Perhaps one can extend it to automated UI tests too: if it breaks a test by moving an element/adding a popup/changing the flow/taking longer, then it would probably undermine existing users' expertise. What used to be a fragile test is now the canary in the coal mine.
Probably another reason why you shouldn't change your GUI that often.
But outdated documentation that describes how to do something in text that's changed is also infuriating to users.
A screenshot helps both users and future documentation maintainers determine if the instructions are out of date.
as opposed to outdated documentation without screenshots, where the user has no idea that he's reading stuff from 5 years ago?
I've been reading about accordions because I want to refresh a UI, but I read a document about the <details> element and accessibility and didn't realise it was from 2019 until I got to the end and saw the comments were all from that year.
Even with old screenshots, you can still see what your next action is supposed to be and what functions were near it. That’s invaluable for trying to find the function you need in a new UI.
I can give you a guide for how to do just about anything using screenshots of the AWS console from years ago and you probably wouldn’t have that tough of a time adapting them to the current UI.
But please do not force me to watch a video. Video-only documentation is the worst thing since advertising - total PITA to watch and keeps me from my goal.
But, I never got the resources to build that UI (it was bigger than anything I'd ever been involved in, and all other projects were with a fully equipped team, this was a solo effort), so unfortunately that part went down the wayside as well.
I understand the arguments against publishing screenshots. But that’s how it feels to me as an external user. And frequently the UI tends to be disappointing. Personally, if I don’t see screenshots for a web or app GitHub project, I probably won’t touch it.

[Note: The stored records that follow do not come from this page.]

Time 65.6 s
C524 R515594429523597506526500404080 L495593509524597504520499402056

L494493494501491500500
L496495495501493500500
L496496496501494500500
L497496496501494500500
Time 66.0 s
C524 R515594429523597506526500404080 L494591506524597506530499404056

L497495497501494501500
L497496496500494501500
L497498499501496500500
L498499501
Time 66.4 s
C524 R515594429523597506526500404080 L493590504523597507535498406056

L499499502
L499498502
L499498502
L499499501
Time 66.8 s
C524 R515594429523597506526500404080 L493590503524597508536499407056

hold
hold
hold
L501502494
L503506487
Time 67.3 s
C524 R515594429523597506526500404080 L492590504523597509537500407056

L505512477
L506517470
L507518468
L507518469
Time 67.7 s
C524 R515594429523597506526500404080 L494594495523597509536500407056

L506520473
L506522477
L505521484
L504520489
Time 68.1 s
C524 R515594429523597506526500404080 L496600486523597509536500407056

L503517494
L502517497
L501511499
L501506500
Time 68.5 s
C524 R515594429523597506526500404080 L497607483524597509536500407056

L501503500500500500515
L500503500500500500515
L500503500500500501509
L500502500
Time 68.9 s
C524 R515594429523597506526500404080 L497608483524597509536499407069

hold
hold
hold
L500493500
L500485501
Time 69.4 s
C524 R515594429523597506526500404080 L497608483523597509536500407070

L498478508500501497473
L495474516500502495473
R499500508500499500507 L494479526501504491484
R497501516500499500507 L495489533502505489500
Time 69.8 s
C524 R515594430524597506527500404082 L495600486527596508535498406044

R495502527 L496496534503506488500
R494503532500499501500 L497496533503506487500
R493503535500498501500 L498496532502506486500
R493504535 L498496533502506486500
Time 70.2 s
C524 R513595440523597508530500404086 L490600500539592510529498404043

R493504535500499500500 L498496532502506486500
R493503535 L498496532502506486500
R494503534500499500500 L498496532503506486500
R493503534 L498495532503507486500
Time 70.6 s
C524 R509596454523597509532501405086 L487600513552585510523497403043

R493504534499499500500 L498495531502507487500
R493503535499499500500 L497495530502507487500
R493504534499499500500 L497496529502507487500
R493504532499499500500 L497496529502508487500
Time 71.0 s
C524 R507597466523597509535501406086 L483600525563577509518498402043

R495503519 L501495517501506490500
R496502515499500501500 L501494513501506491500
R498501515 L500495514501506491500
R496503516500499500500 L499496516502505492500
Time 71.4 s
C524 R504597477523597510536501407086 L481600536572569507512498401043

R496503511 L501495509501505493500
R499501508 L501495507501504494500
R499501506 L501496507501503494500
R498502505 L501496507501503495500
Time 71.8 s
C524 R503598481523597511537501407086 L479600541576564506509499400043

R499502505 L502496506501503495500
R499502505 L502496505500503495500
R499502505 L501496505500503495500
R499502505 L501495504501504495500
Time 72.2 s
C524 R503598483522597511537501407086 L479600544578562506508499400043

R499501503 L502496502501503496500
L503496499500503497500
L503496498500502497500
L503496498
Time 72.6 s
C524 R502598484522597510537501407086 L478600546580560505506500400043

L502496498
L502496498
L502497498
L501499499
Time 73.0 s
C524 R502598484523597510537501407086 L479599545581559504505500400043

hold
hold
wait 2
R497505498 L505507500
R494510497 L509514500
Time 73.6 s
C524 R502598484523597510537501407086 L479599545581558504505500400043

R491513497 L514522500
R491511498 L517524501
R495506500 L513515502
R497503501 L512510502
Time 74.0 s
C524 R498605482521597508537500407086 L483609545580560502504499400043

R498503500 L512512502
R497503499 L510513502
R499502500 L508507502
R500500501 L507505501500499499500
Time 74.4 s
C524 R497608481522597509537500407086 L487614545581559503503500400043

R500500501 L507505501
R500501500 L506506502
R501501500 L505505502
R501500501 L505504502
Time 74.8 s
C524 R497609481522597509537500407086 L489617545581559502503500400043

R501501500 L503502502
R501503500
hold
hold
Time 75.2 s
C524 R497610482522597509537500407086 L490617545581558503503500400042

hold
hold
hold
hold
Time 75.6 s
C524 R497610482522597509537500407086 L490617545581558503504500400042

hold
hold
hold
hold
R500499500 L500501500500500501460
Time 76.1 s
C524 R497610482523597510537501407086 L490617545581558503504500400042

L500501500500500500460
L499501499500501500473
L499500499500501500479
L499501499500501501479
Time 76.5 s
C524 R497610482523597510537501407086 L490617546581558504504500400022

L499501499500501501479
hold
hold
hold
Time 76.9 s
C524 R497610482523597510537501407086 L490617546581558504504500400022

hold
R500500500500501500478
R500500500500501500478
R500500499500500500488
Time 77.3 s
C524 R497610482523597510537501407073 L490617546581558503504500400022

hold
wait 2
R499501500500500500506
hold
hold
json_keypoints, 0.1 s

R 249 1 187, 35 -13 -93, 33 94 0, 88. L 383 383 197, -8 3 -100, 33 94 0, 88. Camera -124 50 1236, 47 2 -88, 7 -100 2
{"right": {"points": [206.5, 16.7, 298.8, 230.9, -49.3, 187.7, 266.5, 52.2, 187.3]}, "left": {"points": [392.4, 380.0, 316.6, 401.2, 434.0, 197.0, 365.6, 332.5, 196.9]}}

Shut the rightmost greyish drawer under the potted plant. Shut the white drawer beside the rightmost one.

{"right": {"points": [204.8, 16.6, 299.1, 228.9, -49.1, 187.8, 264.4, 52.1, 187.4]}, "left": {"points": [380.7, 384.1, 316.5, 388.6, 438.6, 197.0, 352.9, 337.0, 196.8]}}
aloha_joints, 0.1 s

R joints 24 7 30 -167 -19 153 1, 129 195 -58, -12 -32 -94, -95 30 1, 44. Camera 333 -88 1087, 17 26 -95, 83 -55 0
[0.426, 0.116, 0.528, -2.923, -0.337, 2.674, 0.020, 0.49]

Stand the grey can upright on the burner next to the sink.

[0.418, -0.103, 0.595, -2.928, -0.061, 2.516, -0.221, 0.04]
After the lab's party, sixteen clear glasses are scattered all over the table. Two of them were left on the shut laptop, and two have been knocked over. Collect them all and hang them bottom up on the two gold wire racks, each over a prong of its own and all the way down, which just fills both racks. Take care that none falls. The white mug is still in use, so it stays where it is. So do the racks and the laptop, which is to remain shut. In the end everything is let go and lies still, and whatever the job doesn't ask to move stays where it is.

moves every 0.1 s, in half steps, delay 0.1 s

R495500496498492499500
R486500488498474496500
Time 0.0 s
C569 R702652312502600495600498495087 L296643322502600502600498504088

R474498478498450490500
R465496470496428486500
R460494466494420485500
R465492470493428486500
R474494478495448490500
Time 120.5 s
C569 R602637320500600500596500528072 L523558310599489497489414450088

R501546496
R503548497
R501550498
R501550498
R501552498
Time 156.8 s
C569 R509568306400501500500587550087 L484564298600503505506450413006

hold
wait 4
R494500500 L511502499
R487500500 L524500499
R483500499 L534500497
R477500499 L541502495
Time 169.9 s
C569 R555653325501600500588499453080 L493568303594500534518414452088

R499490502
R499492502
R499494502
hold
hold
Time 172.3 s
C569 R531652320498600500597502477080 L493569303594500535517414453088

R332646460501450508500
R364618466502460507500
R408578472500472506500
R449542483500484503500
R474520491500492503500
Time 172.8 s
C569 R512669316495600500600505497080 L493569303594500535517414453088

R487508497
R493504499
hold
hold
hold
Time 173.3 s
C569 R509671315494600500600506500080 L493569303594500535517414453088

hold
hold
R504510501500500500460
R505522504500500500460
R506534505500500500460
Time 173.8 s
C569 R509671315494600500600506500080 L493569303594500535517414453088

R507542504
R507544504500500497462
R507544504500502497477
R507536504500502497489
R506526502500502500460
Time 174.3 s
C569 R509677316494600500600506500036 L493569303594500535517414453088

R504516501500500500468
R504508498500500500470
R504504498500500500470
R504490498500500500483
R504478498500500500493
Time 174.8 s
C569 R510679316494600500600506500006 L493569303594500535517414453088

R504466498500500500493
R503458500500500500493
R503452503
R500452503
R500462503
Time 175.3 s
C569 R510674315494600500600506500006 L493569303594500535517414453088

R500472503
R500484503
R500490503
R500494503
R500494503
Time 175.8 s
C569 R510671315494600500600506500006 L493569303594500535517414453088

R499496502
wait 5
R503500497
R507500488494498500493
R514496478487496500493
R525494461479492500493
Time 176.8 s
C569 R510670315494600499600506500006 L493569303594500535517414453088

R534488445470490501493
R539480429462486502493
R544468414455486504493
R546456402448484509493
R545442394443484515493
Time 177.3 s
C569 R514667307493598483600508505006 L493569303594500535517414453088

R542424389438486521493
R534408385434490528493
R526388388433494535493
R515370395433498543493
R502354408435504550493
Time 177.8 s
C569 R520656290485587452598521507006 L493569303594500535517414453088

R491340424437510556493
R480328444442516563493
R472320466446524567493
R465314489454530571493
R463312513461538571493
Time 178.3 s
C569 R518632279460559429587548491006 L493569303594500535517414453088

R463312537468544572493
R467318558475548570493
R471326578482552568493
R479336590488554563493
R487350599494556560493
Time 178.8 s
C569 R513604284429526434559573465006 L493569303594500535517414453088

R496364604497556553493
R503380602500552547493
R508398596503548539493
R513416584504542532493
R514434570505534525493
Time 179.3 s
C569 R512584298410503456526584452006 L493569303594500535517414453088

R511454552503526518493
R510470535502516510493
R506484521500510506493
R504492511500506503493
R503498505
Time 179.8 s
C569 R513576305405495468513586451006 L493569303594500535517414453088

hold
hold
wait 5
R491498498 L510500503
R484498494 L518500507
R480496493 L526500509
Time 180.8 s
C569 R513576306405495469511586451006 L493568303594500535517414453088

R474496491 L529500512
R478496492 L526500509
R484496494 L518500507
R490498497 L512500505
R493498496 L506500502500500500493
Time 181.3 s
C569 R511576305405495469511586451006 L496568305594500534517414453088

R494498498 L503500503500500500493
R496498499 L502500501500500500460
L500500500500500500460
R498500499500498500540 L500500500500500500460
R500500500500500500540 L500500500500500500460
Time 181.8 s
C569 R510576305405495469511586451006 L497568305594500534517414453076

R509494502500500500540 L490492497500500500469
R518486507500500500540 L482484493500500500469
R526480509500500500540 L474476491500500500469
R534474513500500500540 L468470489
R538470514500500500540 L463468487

https://docs.iommi.rocks/en/latest/cookbook_tables.html
This is WAY better imo. It's just html, so works better on mobile. It doesn't have issues with different screen resolutions, and it also has none of the problems with accessibility. It's just HTML.
https://apiflash.com
Quite a few of my clients use it to add "always up to date" screenshots to their documentation.
Screenshots can be a useful learning aid. For example, if you are guiding someone through a complex product action which involves several steps, a series of screenshots can be helpful.
If you are writing a tutorial, having a screenshot of output (i.e. a web page, an image, a UI) is useful for readers so they can visually match what they have to the result you have. (This is not applicable for text-only outputs).